Sanjay: You’ll find a middle path between what e-commerce and a curated kind of marketplace does. Which is, in fashion, do you need so many SKUs and line items? Or can it be very highly curated, in terms of what is trending, what do you like, what is trending in Bangalore, so on and so forth?
So I think for us verticalisation, if you look at fashion, that’s the lens.
[…]
I struggle to find certain product categories because it’s just way too much. And I don’t think technology can solve that.
So we genuinely feel that curation is the key and delivery.
Sanjay also spoke about how Slikk’s target customer base is quite distinct (Gen Z and early millennials) and how the company has been trying to experiment with new features and offerings to test for new opportunities.
One such experiment, for instance, is a try-and-buy option which can be enabled for Rs 25—a clever workaround for the rampant return rates in online fashion.
Sanjay: We’ve been experimenting with Slikk.
Are people willing to pay a little more for try-and-buy?
Are people willing to pay a little more for convenience?
What is the price elasticity out here?
Is it a very clear tier-1, tier-2 phenomenon? Or is it extendable?
Incumbents are tied to expectations
Madhav: Some categories will need separate interfaces for speedier consumption.
A few of them that I can state off the top of my head right now are fashion, pharma, gifting, and furniture and sleep.
Every category Madhav mentioned has a different kind of issue that needs to be solved. For example, pharma needs solid compliance. The logistics for furniture delivery are significantly different from conventional quick commerce. Bigger quick commerce companies just cannot dedicate enough focus for niche problems like these.
Madhav: The top three or four quick commerce companies are all battling amongst themselves… a fierce competition for the number of stores.

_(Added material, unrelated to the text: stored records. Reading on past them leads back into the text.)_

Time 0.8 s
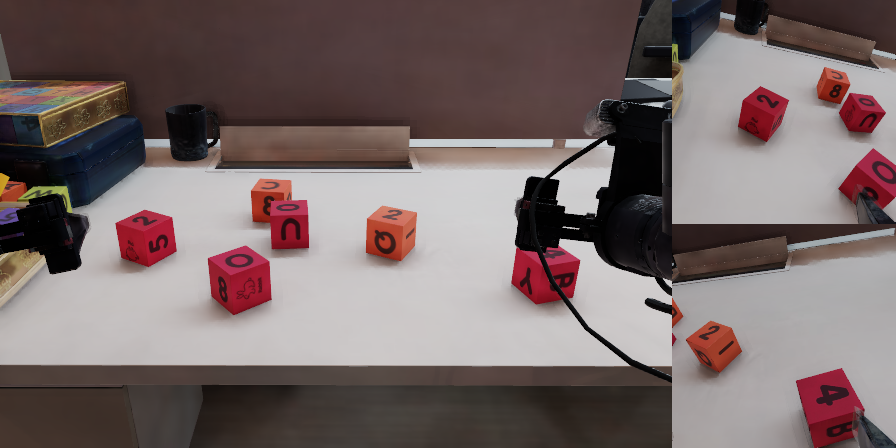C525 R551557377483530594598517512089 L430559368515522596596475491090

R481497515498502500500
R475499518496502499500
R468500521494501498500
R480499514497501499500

They have bigger birds to shoot in the next three years, to go from 700 dark stores to 1,200 to 1,500 to 2,000.
[…]
I was sitting with the founders of one of these top three quick-commerce players, and they said they’ve already signed 400 properties that need to go live by 2027. They are paying two years in advance for these properties.
So the key focus of those engines is on their scale, not on adding a peripheral category and building the zero-to-one journey.
It’s too soon to say anything about whether smaller, more focused players can wedge themselves into these gaps and grow. Right now, there’s still a camp of people who don’t believe that quick commerce as a business makes sense.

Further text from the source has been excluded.